I went to public school. "And I turned out fine." LOL Isn't that always the argument? "I was spanked and I turned out fine." "My mother smoked and I turned out fine." "We never wore sunscreen and we turned out fine." And so forth. As if not being a social deviant or homicidal maniac somehow justifies everything.
I wonder just how "fine" I turned out. I was a bright child. My report cards reflect that. Not the grades, but the comments. ".... is a smart girl. But she doesn't apply herself." Yeah, I was smart. And bored. Very bored. I never felt particularly motivated to do better than I had to in order to get by. I was happier to spend time with my friends. And as I got older it only got worse. By high school I was all about my peers and the music I listened to. My parents lost virtually all influence over me and knew nothing more than my report cards showed them. I was passing my classes. Not excelling. Not even working at my full potential. But passing was the goal, right?

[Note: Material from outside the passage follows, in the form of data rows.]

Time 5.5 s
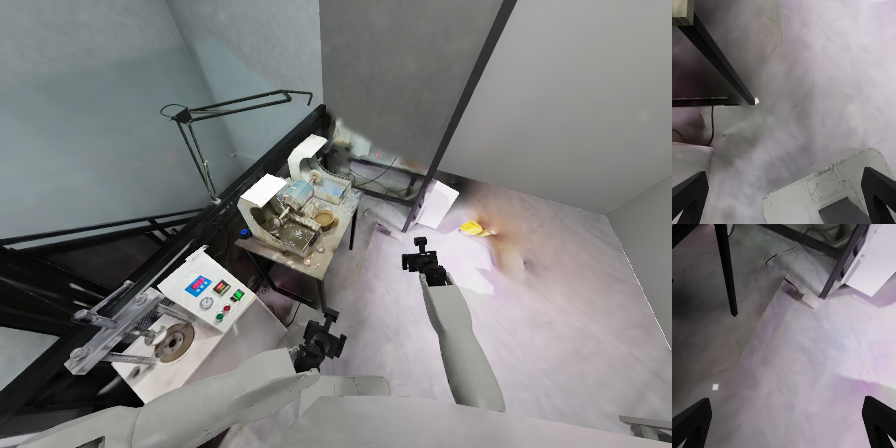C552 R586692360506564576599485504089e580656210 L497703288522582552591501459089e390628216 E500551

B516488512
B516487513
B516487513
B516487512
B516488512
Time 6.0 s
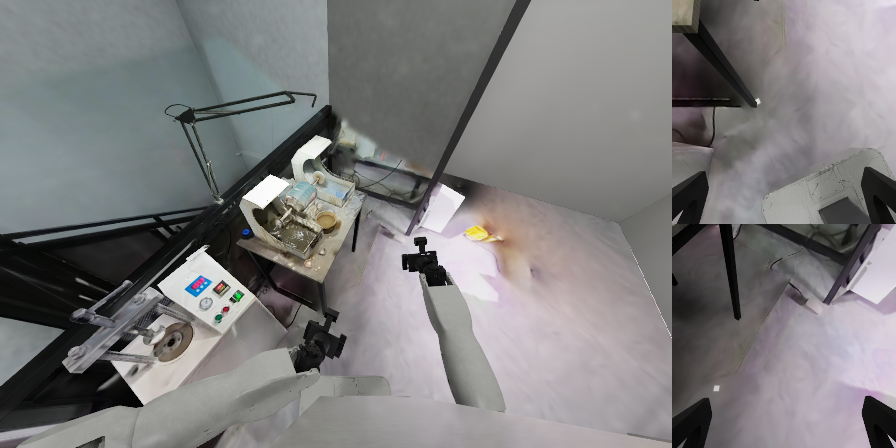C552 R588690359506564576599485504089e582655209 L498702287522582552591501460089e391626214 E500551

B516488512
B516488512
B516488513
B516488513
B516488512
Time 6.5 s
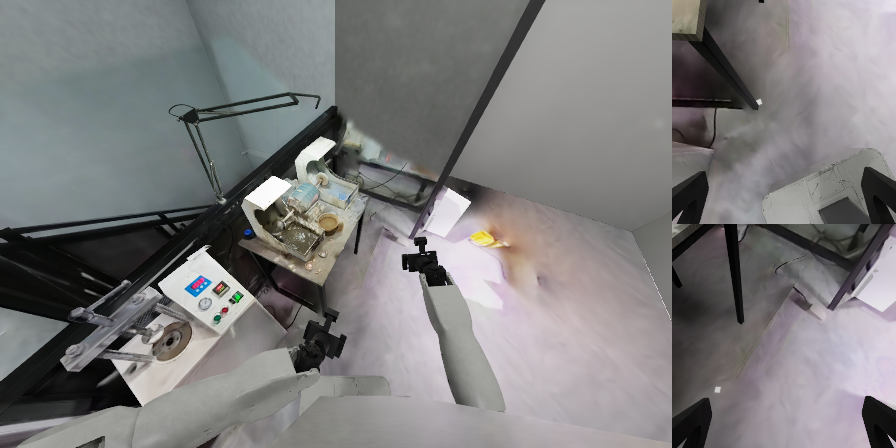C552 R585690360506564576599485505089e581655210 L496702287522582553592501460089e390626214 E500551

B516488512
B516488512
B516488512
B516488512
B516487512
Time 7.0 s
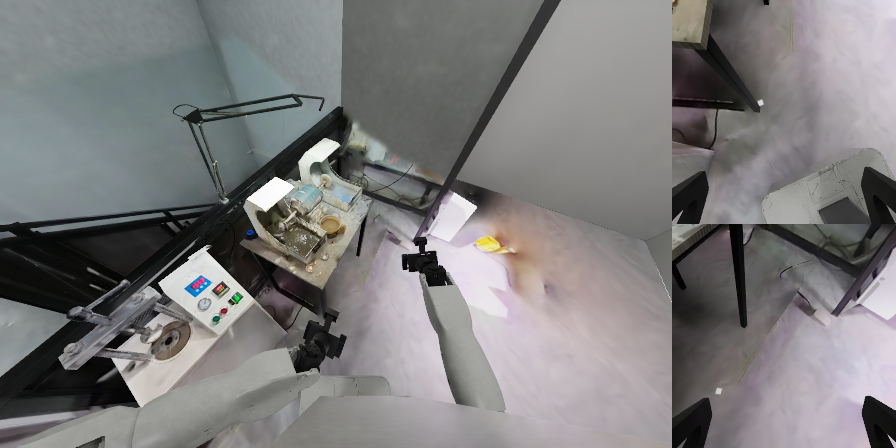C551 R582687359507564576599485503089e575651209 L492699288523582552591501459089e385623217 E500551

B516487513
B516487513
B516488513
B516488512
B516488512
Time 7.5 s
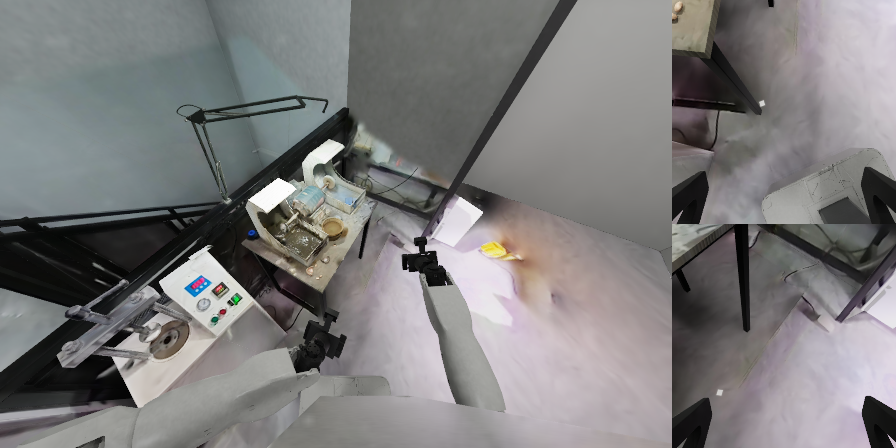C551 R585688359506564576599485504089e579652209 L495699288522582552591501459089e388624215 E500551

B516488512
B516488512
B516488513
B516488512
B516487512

So I spent my teen years separating from family and bonding with friends. Music had just as much influence in my life. Spending that many hours a day away from home afforded me a lot of time to cultivate the interests and relationships that shaped much of who I identified myself as in those days.
Do I blame the school system entirely? Of course not. How can I? It served it's function. Push as many through as possible with the goal of mediocrity. "Pass" was the point. Anything above that was gravy. Excellence was something for the individual to strive for, but was not really facilitated by the system. Teachers had a class full of students they had to ensure were at least average. They couldn't take much time to make sure those who were already past average were being challenged.
So what brought this on? Especially when the tone of this blog has a decidedly foodie flair? I was looking at my (home schooled) 5 year old son's math work today. He did a page of problems that were like this... 85 = ___+____ At first glance it looked like he didn't get it. Until I looked closer. His answer? 85 = -5 + 90. Correct!
He won't be 6 until nearer to the end of the year, and he's taught himself negative numbers and is using them in every day math. Why? Because it was part of a program that I taught him? No. Because it is what he should be learning at this age? Certainly not according to the public school system. He did it because he wanted to learn it. Much of what he knows he's learned himself, following his interests (which lie largely in math and science).
I could say that I can't imagine how bored he'd be in school, but I can imagine it. I was just as bored. But I didn't have anyone encouraging me to learn at my own pace and explore my interests. Instead I was taught to do what everyone else was doing. Sit quietly. Do only the work you're given. Finished it quickly? Sit quietly some more. Do not go ahead in your workbook. Don't listen to the lessons for the next grade (our school had split grade classes). Fit the mold. Excel on your own time.
I'm not anti-public school. I just don't want it for my children. I don't want them to turn out "fine." I want them to turn out amazingly excellent!